Cette défection est un nouveau revers pour le camp présidentiel, à moins d'une semaine du début théorique des scrutins et alors que le Burundi est plongé depuis un mois dans une grave crise politique, avec des manifestations quotidiennes pour contester la candidature de M. Nkurunziza, au pouvoir depuis 2005, à un troisième mandat.

Jeudi, l'influente Église catholique et l'Union européenne avaient annoncé à quelques heures d'intervalles leur retrait des élections, l'UE jugeant notamment que les conditions actuelles et "l'atmosphère de peur et d’intimidation généralisée" ne permettaient pas la tenue de scrutins "crédibles".

La veille, l'opposition avait jugé "impossible" la tenue des élections en raison du "désordre" et de l'insécurité, appelant la communauté internationale à ne pas "cautionner" un "hold-up électoral" au risque d'"une prévisible guerre civile".

"Radicalisation" du pouvoir

Samedi, l'opposant Agathon Rwasa a de nouveau demandé un report des scrutins du 5 juin, qui, si ils se tenaient à cette date, seraient selon lui une "mascarade".

Dans un nouveau rapport, International Crisis Group (ICG) a également réclamé un report "immédiat des élections", s'inquiétant de la "spirale de la violence" en cours et de la "radicalisation" du camp présidentiel. Human Rights Watch (HRW) a pour sa part dénoncé la "riposte meurtrière" et la "répression" policière lors des manifestations.

Dans ce contexte, il semble impossible que ces élections puissent se dérouler dans de "très bonnes conditions", comme l'affirmait vendredi le ministre de l'Intérieur, Edouard Nduwimana: les manifestations anti-Nkurunziza ne faiblissent pas, avec leur lot d'affrontements et de tirs de sommation des policiers, et les incidents de sécurité se multiplient.

Vendredi, un manifestant a de nouveau été tué en province, et deux grenades ont explosé en plein Bujumbura sans faire de victimes.

Samedi matin, un impressionnant dispositif policier était de nouveau déployé dans tous les quartiers contestataires de la capitale.

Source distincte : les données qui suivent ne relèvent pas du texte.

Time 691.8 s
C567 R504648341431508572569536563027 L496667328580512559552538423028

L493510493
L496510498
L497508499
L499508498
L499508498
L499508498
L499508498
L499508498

Des petits groupes de manifestants ont néanmoins tenté de se rassembler, notamment à Cibitoke et Kanyosha. Le parti présidentiel CNDD-FDD a pu organiser sans incident un meeting dans le quartier de Kanyosha.

Appel à la mobilisation

Les leaders du mouvement anti-troisième mandat ont appelé à une mobilisation maximale pour "dire clairement à Nkurunziza que le match est fini", en un "moment décisif" à moins de 24 heures du sommet de Dar-Es-Salaam, en Tanzanie, où les chefs d’État d'Afrique de l'Est se réunissent une nouvelle fois sur la crise. Tous les yeux seront tournés vers ces présidents, qui devraient demander un report des élections à défaut de prendre clairement position sur le nœud du problème: le troisième mandat.

L'ONU a dit vendredi espérer que le sommet donnerait un "nouveau souffle" au difficile "dialogue politique" interburundais en cours depuis deux semaines.

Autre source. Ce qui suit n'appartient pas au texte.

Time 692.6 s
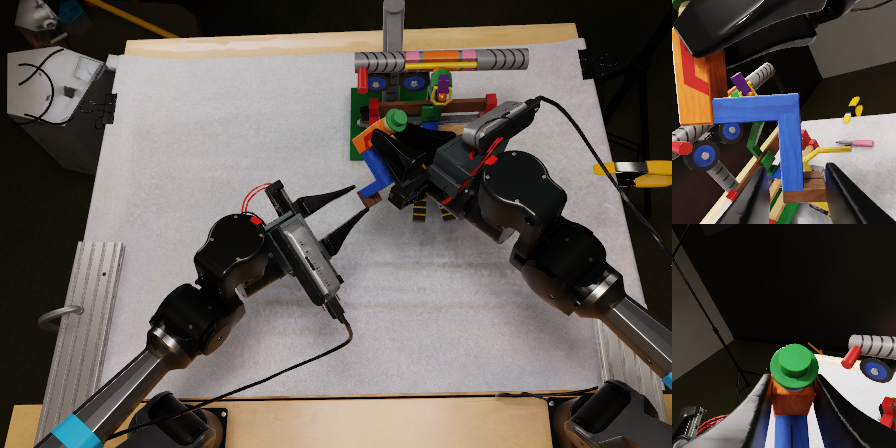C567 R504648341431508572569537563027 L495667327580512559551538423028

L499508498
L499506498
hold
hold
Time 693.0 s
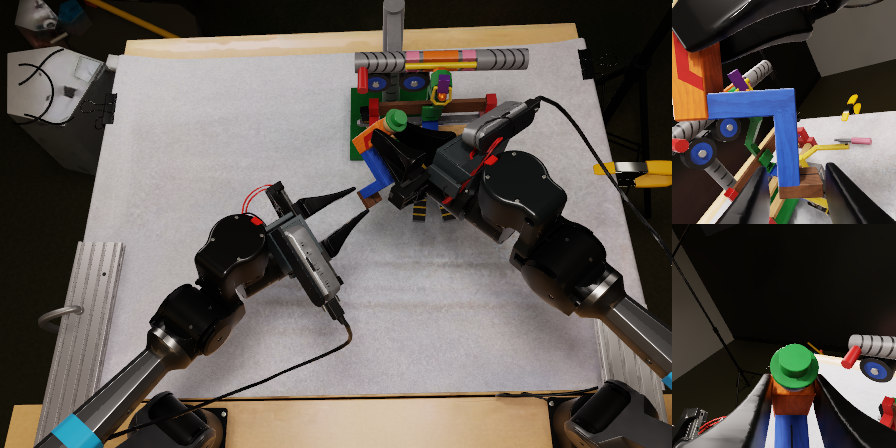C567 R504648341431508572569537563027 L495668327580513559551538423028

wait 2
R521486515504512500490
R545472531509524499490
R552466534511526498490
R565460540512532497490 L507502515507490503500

On ignorait samedi si le président Nkurunziza ira en personne en Tanzanie. Le premier sommet, le 13 mai, avait été bouleversé par une tentative de coup d'Etat militaire. Le retour de M. Nkurunziza dans son pays avait précipité l'échec du putsch, sans étouffer la fronde dans les rues.

Le sommet s'est ouvert dans l'après-midi, au niveau des ministres des Affaires étrangères, selon un correspondant de l'AFP. Les chefs d'Etats se réuniront dimanche.